Parallel: duplicated function units working in parallel
- Each task is processed entirely by a different function unit.
Pipelining: different function units working in parallel
- Each task is split into a sequence of sub-tasks, which are handled by specialized and different function units.

Objective:

Pipelining leads to a reduction in the critical path, which can increase the sample speed or reduce power consumption at the same speed, yielding higher performance per watt.
Parallel processing techniques require multiple outputs, which are computed in parallel in a clock period. Therefore, the effective sample speed is increased by the level of parallelism.

Consider a condition that we are able to apply both parallel processing and pipelining techniques, it is better to choose parallel processing techniques with the following reasons

Pipelining usually causes I/O bottlenecks
Parallel processing is also utilized for reduction of power consumption while using slow clocks
The hybrid method of pipelining and parallel processing further increase the speed of the architecture

Parallel FIR filters

Consider a 3-tap FIR filter:^[2]

y(n)=ax(n)+bx(n-1)+cx(n-2)

which is shown in the following figure.

Assume the calculation time for multiplication units is T_m and T_a for add units. The sample period is given by

T_{\text{sample}}\geq T_{m}+2T_{a}

By parallelizing it, the resultant architecture is shown as follows. The sample rate now becomes

T_{\text{sample}}\geq {\frac {T_{\text{clock}}}{N}}={\frac {T_{m}+2T_{a}}{3}}

where N represents the number of copies.

Please note that, in a parallel system, $T_{\text{sample}}\neq T_{\text{clock}}$ while $T_{\text{sample}}=T_{\text{clock}}$ holds in a pipelined system.

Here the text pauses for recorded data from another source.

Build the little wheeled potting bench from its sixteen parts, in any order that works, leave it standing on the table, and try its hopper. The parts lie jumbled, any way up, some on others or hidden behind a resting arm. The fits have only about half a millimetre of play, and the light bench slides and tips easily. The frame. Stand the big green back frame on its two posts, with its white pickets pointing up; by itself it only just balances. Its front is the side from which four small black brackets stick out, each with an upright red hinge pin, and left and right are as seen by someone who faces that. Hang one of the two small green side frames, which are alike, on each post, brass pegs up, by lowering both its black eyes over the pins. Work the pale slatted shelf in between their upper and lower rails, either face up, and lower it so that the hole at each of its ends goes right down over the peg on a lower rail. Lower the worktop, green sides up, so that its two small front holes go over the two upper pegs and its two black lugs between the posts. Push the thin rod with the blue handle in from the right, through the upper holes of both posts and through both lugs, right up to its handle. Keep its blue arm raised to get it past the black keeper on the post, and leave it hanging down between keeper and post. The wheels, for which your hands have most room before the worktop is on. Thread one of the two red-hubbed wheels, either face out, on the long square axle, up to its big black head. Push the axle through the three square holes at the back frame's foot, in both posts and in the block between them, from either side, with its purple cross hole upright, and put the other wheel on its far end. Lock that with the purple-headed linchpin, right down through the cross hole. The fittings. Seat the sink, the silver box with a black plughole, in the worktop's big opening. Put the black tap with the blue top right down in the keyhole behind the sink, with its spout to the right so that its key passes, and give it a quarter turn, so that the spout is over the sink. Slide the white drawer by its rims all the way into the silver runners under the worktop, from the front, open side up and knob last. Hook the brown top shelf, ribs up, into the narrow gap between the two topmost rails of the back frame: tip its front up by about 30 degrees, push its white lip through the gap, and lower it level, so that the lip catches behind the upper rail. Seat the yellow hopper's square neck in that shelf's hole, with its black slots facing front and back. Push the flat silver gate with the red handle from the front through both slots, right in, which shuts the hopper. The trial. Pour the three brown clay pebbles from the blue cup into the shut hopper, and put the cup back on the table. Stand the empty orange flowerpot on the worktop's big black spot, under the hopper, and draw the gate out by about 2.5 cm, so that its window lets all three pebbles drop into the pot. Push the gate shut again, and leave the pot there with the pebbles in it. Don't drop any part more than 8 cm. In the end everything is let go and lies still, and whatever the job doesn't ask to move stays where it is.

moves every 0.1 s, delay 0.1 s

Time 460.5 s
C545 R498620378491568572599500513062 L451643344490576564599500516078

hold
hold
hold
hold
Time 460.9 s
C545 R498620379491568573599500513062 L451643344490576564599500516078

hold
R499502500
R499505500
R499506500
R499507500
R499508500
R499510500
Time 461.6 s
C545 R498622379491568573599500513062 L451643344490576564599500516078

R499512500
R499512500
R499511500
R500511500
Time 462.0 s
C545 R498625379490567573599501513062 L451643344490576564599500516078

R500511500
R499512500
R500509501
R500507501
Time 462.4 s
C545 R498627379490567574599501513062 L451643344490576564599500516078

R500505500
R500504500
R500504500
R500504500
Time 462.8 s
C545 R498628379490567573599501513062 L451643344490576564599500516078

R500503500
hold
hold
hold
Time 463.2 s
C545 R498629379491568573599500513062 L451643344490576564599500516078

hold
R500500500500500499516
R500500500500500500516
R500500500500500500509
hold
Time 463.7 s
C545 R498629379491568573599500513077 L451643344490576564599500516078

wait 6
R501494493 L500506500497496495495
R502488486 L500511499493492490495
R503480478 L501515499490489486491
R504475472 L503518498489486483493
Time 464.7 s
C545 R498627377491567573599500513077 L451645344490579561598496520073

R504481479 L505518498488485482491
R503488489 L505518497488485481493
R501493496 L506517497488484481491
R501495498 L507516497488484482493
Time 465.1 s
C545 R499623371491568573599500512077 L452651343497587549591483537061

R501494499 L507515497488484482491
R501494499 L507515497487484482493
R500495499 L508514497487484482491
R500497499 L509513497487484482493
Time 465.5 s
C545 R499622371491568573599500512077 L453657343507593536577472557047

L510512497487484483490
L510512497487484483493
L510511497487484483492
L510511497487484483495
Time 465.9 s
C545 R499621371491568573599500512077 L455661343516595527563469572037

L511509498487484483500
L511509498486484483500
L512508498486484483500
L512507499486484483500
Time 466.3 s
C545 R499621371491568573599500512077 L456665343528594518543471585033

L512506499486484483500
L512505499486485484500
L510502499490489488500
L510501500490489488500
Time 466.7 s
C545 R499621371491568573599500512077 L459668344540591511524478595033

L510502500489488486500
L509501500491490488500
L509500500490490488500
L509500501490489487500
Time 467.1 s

Parallel 1st-order IIR filters

Consider the transfer function of a 1st-order IIR filter formulated as

H(z)={\frac {z^{-1}}{1-az^{-1}}}

where |a| ≤ 1 for stability, and such filter has only one pole located at z = a;

The corresponding recursive representation is

y(n+1)=ay(n)+u(n)

Consider the design of a 4-parallel architecture (N = 4). In such parallel system, each delay element means a block delay and the clock period is four times the sample period.

Therefore, by iterating the recursion with n = 4k, we have

y(n+4)=a^{4}y(n)+a^{3}u(n)+a^{2}u(n+1)+au(n+2)+u(n+3)

\rightarrow y(4k+4)=a^{4}y(4k)+a^{3}u(4k)+a^{2}u(4k+1)+au(4k+2)+u(4k+3)

The corresponding architecture is shown as follows.

The resultant parallel design has the following properties.

The pole of the original filter is at z = a while the pole for the parallel system is at z = a⁴ which is closer to the origin.
The pole movement improves the robustness of the system to the round-off noise.
Hardware complexity of this architecture: N×N multiply-add operations.

The square increase in hardware complexity can be reduced by exploiting the concurrency and the incremental computation to avoid repeated computing.

Parallel processing for low power

Another advantage for the parallel processing techniques is that it can reduce the power consumption of a system by reducing the supply voltage.

Consider the following power consumption in a normal CMOS circuit.

P_{\text{seq}}=C_{\text{total}}\cdot V_{0}^{2}\cdot f

where the C_total represents the total capacitance of the CMOS circuit.

For a parallel version, the charging capacitance remains the same but the total capacitance increases by N times.

In order to maintain the same sample rate, the clock period of the N-parallel circuit increases to N times the propagation delay of the original circuit.

It makes the charging time prolongs N times. The supply voltage can be reduced to βV₀.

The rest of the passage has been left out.